Forgiveness Forum provides wake-up call
A Forgiveness Forum initiated to explore approaches to achieving peace and reconciliation on the global stage was a successful wake-up call, said a community leader who joined more than 75 IUPUI international students, faculty, community advocates and representatives from faith and civic organizations.
A “Forgiveness Forum” initiated to explore approaches to achieving peace and reconciliation on the global stage was a successful “wake-up” call, said a community leader who joined more than 75 IUPUI international students, faculty, community advocates and representatives from faith and civic organizations.
The daylong workshop on “forgiveness in international perspective” took place Feb. 2 at the Center for Interfaith Cooperation, 1100 W. 42nd St. in Indianapolis.
Two survivors of mass genocide who are advocates of “unilateral forgiveness” participated in the forum.
Ian McIntosh, director of international partnerships in the Office of International Affairs at Indiana University-Purdue University Indianapolis, received a $2,000 grant from the Public Education for Peacebuilding Support initiative of the United States Institute of Peace to hold the forum. McIntosh organized the forum in collaboration with the Amahoro Project for Forgiveness and Reconciliation and the Center for Interfaith Cooperation, and assisted by K.P. Singh, representing the Sikh Satsang of Indianapolis.
Singh credited the success of the event to the compelling testimony of Eva Mozes Kor, a Romanian Holocaust survivor, and Kizito Kalima, a Rwandan genocide survivor, and the presence and participation by a deeply engaged multicultural, multifaith and multigenerational audience.
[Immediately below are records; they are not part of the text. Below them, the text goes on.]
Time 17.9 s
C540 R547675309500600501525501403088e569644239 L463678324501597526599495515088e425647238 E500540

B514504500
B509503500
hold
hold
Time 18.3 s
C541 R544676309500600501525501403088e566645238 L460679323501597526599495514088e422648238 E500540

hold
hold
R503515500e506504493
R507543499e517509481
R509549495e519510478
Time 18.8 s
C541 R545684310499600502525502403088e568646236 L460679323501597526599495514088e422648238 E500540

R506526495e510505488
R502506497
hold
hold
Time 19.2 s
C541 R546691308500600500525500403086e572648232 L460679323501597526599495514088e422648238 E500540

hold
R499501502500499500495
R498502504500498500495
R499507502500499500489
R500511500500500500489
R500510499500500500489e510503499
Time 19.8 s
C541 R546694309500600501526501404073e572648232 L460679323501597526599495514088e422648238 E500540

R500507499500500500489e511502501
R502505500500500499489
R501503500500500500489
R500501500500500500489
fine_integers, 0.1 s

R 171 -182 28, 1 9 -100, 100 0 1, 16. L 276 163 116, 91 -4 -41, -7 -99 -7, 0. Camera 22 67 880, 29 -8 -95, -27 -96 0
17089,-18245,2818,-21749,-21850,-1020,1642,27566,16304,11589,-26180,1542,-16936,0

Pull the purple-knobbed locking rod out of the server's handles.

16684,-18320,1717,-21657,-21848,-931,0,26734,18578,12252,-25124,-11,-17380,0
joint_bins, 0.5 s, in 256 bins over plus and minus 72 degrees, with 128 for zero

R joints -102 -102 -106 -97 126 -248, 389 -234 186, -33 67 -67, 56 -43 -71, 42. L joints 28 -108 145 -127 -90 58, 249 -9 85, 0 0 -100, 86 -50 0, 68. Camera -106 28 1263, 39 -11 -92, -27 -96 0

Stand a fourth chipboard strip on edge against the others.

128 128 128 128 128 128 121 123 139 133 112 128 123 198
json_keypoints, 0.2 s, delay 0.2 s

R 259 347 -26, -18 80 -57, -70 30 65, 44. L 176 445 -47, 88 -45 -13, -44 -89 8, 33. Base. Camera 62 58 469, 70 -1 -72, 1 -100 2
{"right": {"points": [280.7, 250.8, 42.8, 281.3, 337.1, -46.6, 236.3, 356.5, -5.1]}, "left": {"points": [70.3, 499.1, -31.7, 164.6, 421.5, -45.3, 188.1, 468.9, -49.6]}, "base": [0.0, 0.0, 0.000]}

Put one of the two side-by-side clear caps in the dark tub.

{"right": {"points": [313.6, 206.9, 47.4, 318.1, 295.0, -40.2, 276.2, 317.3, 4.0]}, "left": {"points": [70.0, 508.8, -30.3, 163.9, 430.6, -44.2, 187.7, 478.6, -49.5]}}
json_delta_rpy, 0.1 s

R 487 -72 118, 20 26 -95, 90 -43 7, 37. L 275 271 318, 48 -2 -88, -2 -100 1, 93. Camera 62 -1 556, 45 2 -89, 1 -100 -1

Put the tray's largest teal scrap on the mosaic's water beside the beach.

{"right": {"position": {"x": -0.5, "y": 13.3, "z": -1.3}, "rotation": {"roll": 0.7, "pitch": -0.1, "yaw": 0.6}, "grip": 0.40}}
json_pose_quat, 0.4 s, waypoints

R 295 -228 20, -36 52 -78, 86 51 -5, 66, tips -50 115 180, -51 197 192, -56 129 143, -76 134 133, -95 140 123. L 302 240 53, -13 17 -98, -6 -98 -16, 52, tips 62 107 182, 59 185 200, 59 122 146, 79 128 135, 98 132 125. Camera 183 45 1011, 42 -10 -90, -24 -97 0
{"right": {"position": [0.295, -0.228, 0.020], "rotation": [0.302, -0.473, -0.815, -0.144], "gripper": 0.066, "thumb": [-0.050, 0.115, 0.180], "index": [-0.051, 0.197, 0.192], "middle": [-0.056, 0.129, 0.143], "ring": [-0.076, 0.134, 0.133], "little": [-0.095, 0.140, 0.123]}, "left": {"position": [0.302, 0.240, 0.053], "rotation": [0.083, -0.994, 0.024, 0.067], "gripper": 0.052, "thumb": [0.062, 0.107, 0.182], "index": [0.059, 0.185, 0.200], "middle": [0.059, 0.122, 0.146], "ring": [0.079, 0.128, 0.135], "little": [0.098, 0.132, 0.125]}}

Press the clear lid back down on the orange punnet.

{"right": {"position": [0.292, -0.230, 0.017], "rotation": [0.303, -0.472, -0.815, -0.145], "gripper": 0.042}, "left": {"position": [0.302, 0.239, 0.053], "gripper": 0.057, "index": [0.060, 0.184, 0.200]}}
“It was especially encouraging to see young students from high schools and colleges,” Singh said. “This was a reminder to the adults in the audience that forgiveness, compassion, understanding, tolerance, respect, human dignity, universal assurance and safeguarding of sacred rights; search for peaceful alternatives; and a robust, grass-roots and mature course of action is critical to our future, at this time of great turmoil. Past and ongoing human suffering continues in places around the world where we witness faiths, cultures, communities and nations at war with themselves and others.”
A second event, a public lecture at the IU Robert H. McKinney School of Law, took place Feb. 5. Kalima and McIntosh, who is also an adjunct professor of anthropology and associate director of the Confucius Institute, discussed the strengths and weaknesses of using unilateral forgiveness to achieve long-term peace in a case study from Rwanda.